Dear Unknown Friends:
In the 1966 lecture we are serializing, Eli Siegel is commenting on a list of terms defined by the American Psychiatric Association and published in the Reader’s Digest Almanac of that year. The lecture is Aesthetic Realism Looks at Things. It’s informal: there are lightness, humor—with, certainly, the exactitude, depth, and kindness Mr. Siegel always had. But he is using the list to speak about what the human mind really is.
The human mind was not understood by Freud and the psychiatry of the 20th century, nor is it understood by the psychologists and therapists of today. The knowledge of what our minds are and do, of our feelings, of what impels us, of our confusions and self-dislike and pride—this knowledge is in Aesthetic Realism, the work of Eli Siegel.
To illustrate that beautiful fact, I’m going to comment on an article that appeared in the New York Times. It’s about something which has been part of history, everyday life, and people’s thoughts: the desire for revenge.
The article, of July 27, “Payback Time: Why Revenge Tastes So Sweet,” by Benedict Carey, has in it the way the psychiatry of now sees mind. That is, there’s the approach of what has been called “evolutionary psychology”: the saying that your desires, actions, choices arise from your genes and you have these desires, etc., because they served a necessary purpose during the various stages of evolution.
A Sentence about Revenge
Early in the article, there is this sentence about the desire for revenge:
But the urge to extract a pound of flesh, researchers find, is primed in the genes.

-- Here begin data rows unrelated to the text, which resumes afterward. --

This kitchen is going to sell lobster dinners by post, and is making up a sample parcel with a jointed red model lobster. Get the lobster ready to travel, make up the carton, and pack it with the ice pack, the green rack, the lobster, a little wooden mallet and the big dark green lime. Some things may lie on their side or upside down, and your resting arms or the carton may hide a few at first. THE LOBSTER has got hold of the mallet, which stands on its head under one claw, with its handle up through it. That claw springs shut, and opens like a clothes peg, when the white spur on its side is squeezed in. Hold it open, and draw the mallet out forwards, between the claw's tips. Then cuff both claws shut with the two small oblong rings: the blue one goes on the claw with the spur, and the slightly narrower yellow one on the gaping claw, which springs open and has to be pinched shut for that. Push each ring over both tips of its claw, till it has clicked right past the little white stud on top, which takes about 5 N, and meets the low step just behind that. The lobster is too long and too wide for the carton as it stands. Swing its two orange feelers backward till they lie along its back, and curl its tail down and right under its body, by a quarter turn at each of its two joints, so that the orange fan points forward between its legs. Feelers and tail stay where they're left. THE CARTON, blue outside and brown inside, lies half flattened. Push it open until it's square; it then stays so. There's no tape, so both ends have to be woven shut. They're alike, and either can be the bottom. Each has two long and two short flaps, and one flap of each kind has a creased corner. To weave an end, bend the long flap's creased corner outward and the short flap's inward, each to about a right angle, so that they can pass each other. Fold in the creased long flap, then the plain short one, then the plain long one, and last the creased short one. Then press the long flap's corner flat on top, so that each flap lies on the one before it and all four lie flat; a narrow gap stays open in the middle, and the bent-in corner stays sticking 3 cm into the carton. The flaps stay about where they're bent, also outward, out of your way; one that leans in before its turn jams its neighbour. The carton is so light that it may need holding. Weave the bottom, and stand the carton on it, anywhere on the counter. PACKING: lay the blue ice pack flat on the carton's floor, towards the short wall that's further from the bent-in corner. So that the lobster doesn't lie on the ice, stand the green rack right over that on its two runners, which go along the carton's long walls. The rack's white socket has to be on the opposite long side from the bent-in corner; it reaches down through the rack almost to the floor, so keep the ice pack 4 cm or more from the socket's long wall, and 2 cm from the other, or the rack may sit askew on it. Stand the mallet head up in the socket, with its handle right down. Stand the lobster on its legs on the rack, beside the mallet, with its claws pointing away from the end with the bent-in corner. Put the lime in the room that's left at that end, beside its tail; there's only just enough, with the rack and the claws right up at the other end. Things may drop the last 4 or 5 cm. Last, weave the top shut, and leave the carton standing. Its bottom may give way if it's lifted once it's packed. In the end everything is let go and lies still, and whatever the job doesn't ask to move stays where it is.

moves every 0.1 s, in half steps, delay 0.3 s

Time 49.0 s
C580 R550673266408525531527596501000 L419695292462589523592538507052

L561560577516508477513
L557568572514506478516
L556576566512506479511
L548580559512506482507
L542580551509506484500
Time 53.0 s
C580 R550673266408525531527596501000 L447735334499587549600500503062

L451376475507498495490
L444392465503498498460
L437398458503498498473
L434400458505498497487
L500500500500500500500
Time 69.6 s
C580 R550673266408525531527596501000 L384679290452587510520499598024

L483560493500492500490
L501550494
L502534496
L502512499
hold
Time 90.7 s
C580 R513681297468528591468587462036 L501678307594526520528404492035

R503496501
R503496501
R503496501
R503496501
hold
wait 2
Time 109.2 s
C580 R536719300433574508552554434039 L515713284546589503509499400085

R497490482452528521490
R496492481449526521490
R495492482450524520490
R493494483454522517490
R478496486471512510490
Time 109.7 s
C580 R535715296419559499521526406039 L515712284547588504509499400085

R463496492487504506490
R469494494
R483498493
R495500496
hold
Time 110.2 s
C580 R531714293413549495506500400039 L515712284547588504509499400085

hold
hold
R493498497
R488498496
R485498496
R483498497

My purpose is not to discuss the use of language in the article, but since I’m commenting on this sentence I have to point out first that the use of the word find is simply inaccurate. Researchers may be guessing or theorizing or hoping that revenge begins in the genes, but they haven’t found that it does. In order for something to be found, it has to exist. And no evidence has been presented showing that when a high school girl tried to make miserable someone who stole her boyfriend, or when the Nazis killed everyone in a town where an inhabitant had shot a German soldier, or when a child refused to eat because he didn’t get the present he wanted, genetic material was the determining reason.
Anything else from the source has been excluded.